Helena also focused on suffrage. William later married Helen and they
continued campaigning for reforms on birth control, for peace and against
extreme anti-socialism.
Helena Born and Helen Tufts
Helen Matilda Tufts was born in Newark, New Jersey in 1874. Her father was a Unitarian minister and her mother was a suffragist.[1] In 1875, the family moved to Massachusetts, where Helen would graduate from Cotting High School in Lexington in 1892.[2] After graduation, she worked as a proofreader and typesetter at Riverside Press. She then moved on to be a secretary at Houghton Mifflin in Boston. In April 1895 she met Helena Born, a writer, anarchist, and labor organizer. Born became a major influence on Tufts' lifestyle and activities; Tufts became vegetarian, acquired an interest in the writing of Walt Whitman, and became active in dress reform, anarchism, communism, and socialism.[2]

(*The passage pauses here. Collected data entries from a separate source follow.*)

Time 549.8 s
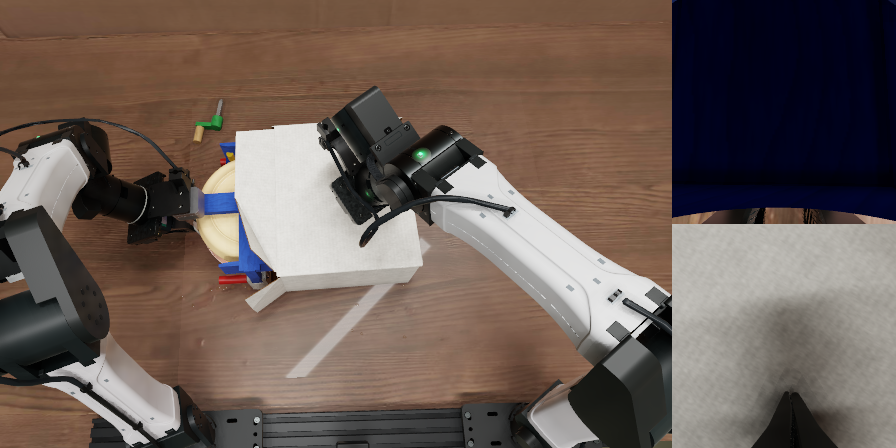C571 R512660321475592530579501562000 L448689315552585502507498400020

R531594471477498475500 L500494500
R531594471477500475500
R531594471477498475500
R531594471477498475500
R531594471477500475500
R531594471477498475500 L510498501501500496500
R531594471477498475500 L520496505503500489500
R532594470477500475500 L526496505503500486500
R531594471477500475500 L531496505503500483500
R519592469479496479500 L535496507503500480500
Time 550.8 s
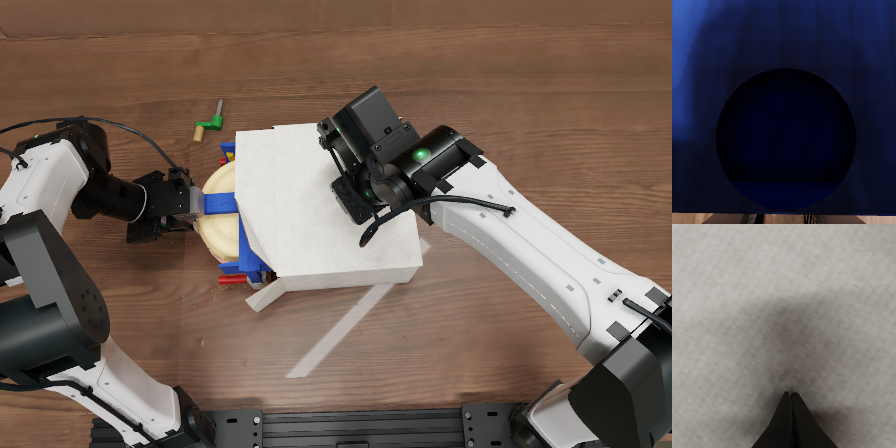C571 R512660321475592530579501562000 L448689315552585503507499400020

In 1915 Tufts would join the Anne Adams Tufts chapter of the Daughters of the American Revolution (DAR). In 1927 she discovered that the DAR maintained lists of "doubtful speakers." These lists included the organizations such as the National Federation of Women's Clubs, the American Peace Society, and individuals like Jane Addams, William Allen White and Mary Wooley. After investigating, she made the lists public in February 1928.[2] In March 1928 she wrote a pamphlet called "Our Threatened Heritage" to protest the blacklists. Fifteen DAR members, called the Committee on Protest and headed by Bailie, signed the pamphlet and helped to distribute it throughout the United States. Both members and officers of three greater Boston area chapters were involved in the group.[3] At the annual DAR Congress in Washington, D.C., Tufts was accused of "disturbing the harmony" of the DAR organization and harming its reputation, after the pamphlet distributions and her persistence pushing for an explanation about the blacklists. One year later she failed to appeal for reinstatement in DAR.[2]

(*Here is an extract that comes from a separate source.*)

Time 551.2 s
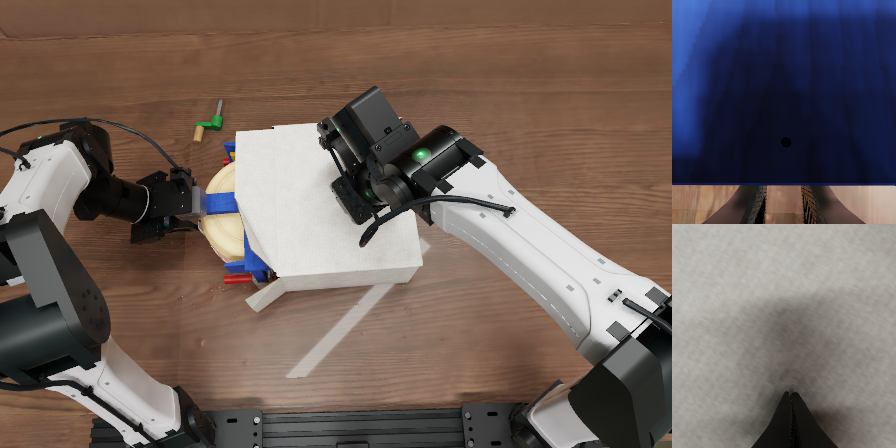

Through Born, Tufts met William Bailie, originally from Belfast, who lived in and owned a vegetarian restaurant co-op.[2][1] Born and Bailie were romantically involved.[4] In January 1901 Born was diagnosed with uterine cancer and died later that month. Bailie and Tufts lived together starting in the fall of 1901, and in October 1908 the two married. Bailie started a basket weaving business, which he ran until his retirement in 1946. The couple would have two children: daughter Helena Isabel, born in 1914, and son Terrill (nicknamed Sonny), born in 1916. The latter would die of spinal meningitis at age 3.[2]

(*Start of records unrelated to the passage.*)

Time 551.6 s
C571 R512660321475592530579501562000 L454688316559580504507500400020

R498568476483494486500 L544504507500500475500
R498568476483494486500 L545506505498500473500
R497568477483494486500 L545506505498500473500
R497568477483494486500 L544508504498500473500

After Tufts struggles with DAR and the blacklisting controversy, she continued to be active in the early women's movement and social movements. She formed a letter writing campaign to legalize birth control and in 1935, Tufts organized a campaign against legislation requiring Massachusetts teachers to take an oath affirming the United States and state constitutions.[2] In 1947, Tufts and Bailie moved to Nantucket. The couple would move again in 1954 due to Tufts deteriorating eyesight and Bailie's Alzheimer-like symptoms, moving to Yellow Springs, Ohio to live with their daughter and her husband, Water Jolly. In 1956 Tufts book, Darling Daughter, a satire about the DAR blacklists and the red scare, was published.
In May 1957 William Bailie would die in a nursing home. Tufts moved to Miami, Florida in 1958 and later to Ft. Lauderdale. She would die in 1962.[2]
Sheila Rowbotham's Rebel Crossings: New Women, Free Lovers, and Radicals in Britain and the United States is an account of the activist life of Tufts, along with William Bailie (her husband), Helena Born, Miriam Daniell, Gertrude Dix, and Robert Nicol.[5]